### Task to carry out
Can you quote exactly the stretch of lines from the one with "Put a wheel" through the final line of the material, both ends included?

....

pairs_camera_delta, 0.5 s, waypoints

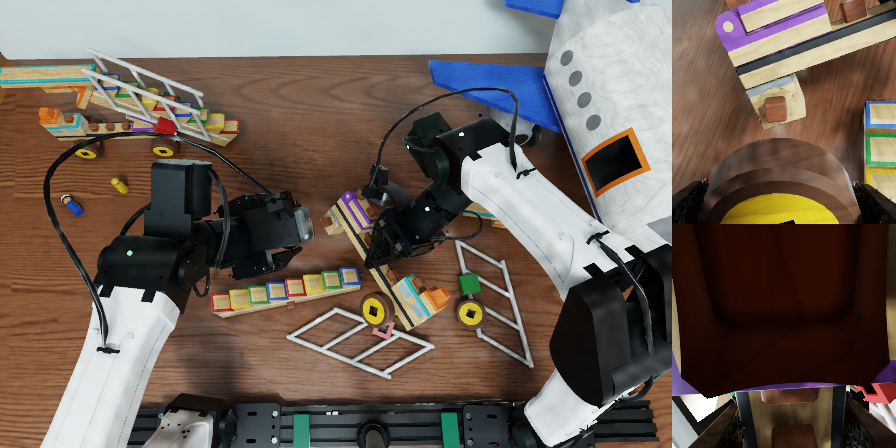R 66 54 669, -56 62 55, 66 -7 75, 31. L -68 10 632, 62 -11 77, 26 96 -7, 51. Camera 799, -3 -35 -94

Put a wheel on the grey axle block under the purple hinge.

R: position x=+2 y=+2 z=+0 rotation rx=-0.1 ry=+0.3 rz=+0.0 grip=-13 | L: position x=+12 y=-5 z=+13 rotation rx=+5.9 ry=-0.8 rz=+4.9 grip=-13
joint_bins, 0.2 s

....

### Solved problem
Put a wheel on the grey axle block under the purple hinge.

R: position x=+2 y=+2 z=+0 rotation rx=-0.1 ry=+0.3 rz=+0.0 grip=-13 | L: position x=+12 y=-5 z=+13 rotation rx=+5.9 ry=-0.8 rz=+4.9 grip=-13
joint_bins, 0.2 s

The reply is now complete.